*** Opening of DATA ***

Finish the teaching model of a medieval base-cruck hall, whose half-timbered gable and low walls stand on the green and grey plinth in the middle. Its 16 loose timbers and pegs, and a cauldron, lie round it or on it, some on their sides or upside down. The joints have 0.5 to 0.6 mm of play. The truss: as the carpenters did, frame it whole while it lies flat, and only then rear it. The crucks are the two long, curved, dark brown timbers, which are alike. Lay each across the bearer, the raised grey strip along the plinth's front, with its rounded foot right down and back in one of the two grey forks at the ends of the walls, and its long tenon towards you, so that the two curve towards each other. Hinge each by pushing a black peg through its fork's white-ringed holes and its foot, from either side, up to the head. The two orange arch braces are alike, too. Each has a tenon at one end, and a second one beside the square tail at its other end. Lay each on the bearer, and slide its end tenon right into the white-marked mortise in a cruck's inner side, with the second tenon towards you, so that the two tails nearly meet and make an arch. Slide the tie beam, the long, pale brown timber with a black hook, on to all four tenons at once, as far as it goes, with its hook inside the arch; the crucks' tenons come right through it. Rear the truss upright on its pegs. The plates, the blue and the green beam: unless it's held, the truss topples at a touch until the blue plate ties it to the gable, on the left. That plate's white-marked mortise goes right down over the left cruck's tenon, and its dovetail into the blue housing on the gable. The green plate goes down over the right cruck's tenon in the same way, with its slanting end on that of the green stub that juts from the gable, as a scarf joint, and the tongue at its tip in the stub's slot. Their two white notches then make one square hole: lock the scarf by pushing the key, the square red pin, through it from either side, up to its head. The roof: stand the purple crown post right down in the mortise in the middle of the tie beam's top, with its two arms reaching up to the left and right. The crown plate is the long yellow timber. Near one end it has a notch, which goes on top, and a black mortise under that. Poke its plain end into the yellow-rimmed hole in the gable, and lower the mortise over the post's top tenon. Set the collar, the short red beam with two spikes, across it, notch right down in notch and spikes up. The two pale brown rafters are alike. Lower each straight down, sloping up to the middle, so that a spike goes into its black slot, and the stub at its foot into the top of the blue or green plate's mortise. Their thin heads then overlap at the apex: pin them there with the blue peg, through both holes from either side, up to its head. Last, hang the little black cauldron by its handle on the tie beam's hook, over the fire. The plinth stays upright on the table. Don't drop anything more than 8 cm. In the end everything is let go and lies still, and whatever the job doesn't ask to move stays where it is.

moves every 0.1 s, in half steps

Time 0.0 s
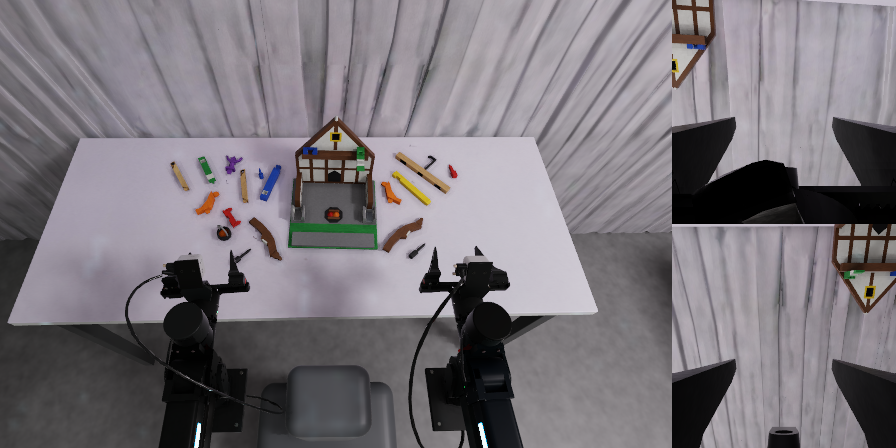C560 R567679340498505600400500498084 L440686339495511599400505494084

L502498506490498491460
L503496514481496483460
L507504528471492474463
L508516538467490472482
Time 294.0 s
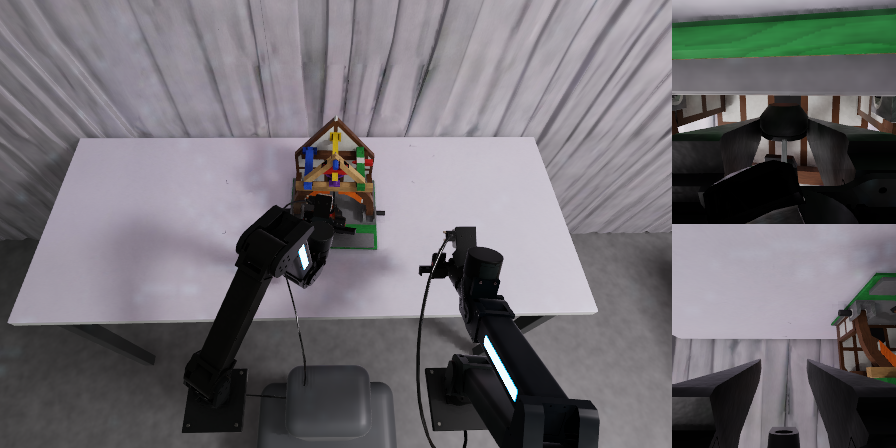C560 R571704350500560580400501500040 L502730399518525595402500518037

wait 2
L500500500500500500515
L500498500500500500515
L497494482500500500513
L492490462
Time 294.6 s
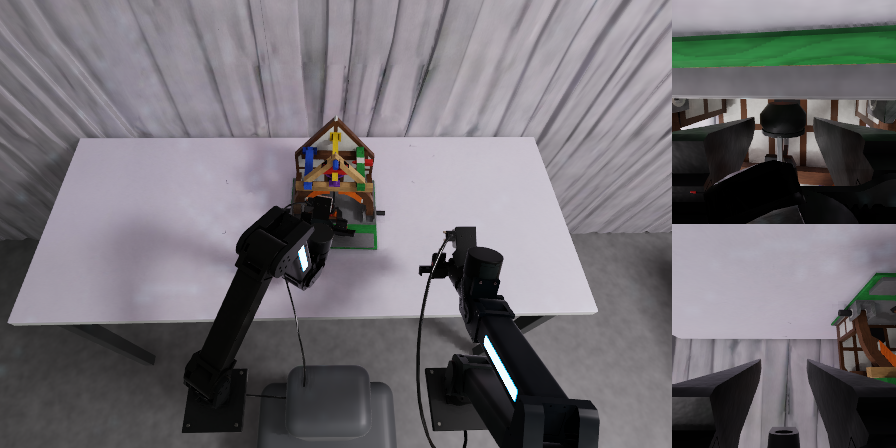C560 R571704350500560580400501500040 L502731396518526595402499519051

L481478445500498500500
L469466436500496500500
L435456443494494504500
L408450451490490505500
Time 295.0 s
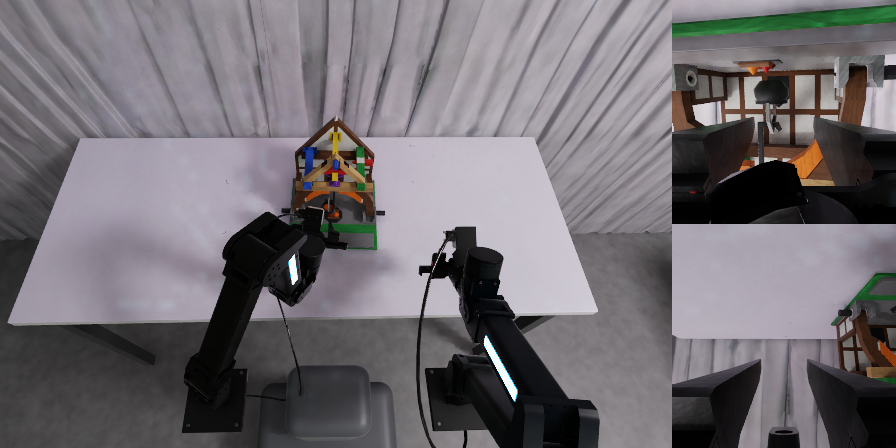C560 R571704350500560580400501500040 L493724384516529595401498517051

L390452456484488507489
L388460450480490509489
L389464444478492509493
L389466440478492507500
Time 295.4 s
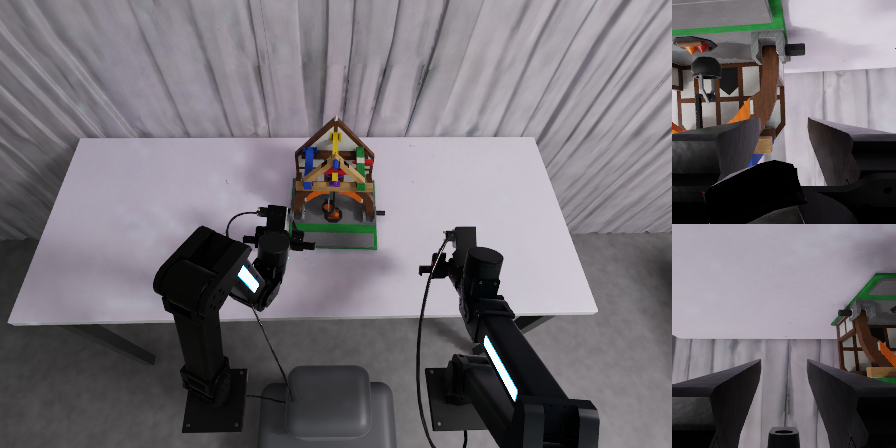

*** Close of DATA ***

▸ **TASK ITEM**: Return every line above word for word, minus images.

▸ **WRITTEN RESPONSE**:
Finish the teaching model of a medieval base-cruck hall, whose half-timbered gable and low walls stand on the green and grey plinth in the middle. Its 16 loose timbers and pegs, and a cauldron, lie round it or on it, some on their sides or upside down. The joints have 0.5 to 0.6 mm of play. The truss: as the carpenters did, frame it whole while it lies flat, and only then rear it. The crucks are the two long, curved, dark brown timbers, which are alike. Lay each across the bearer, the raised grey strip along the plinth's front, with its rounded foot right down and back in one of the two grey forks at the ends of the walls, and its long tenon towards you, so that the two curve towards each other. Hinge each by pushing a black peg through its fork's white-ringed holes and its foot, from either side, up to the head. The two orange arch braces are alike, too. Each has a tenon at one end, and a second one beside the square tail at its other end. Lay each on the bearer, and slide its end tenon right into the white-marked mortise in a cruck's inner side, with the second tenon towards you, so that the two tails nearly meet and make an arch. Slide the tie beam, the long, pale brown timber with a black hook, on to all four tenons at once, as far as it goes, with its hook inside the arch; the crucks' tenons come right through it. Rear the truss upright on its pegs. The plates, the blue and the green beam: unless it's held, the truss topples at a touch until the blue plate ties it to the gable, on the left. That plate's white-marked mortise goes right down over the left cruck's tenon, and its dovetail into the blue housing on the gable. The green plate goes down over the right cruck's tenon in the same way, with its slanting end on that of the green stub that juts from the gable, as a scarf joint, and the tongue at its tip in the stub's slot. Their two white notches then make one square hole: lock the scarf by pushing the key, the square red pin, through it from either side, up to its head. The roof: stand the purple crown post right down in the mortise in the middle of the tie beam's top, with its two arms reaching up to the left and right. The crown plate is the long yellow timber. Near one end it has a notch, which goes on top, and a black mortise under that. Poke its plain end into the yellow-rimmed hole in the gable, and lower the mortise over the post's top tenon. Set the collar, the short red beam with two spikes, across it, notch right down in notch and spikes up. The two pale brown rafters are alike. Lower each straight down, sloping up to the middle, so that a spike goes into its black slot, and the stub at its foot into the top of the blue or green plate's mortise. Their thin heads then overlap at the apex: pin them there with the blue peg, through both holes from either side, up to its head. Last, hang the little black cauldron by its handle on the tie beam's hook, over the fire. The plinth stays upright on the table. Don't drop anything more than 8 cm. In the end everything is let go and lies still, and whatever the job doesn't ask to move stays where it is.

moves every 0.1 s, in half steps

Time 0.0 s
C560 R567679340498505600400500498084 L440686339495511599400505494084

L502498506490498491460
L503496514481496483460
L507504528471492474463
L508516538467490472482
Time 294.0 s
C560 R571704350500560580400501500040 L502730399518525595402500518037

wait 2
L500500500500500500515
L500498500500500500515
L497494482500500500513
L492490462
Time 294.6 s
C560 R571704350500560580400501500040 L502731396518526595402499519051

L481478445500498500500
L469466436500496500500
L435456443494494504500
L408450451490490505500
Time 295.0 s
C560 R571704350500560580400501500040 L493724384516529595401498517051

L390452456484488507489
L388460450480490509489
L389464444478492509493
L389466440478492507500
Time 295.4 s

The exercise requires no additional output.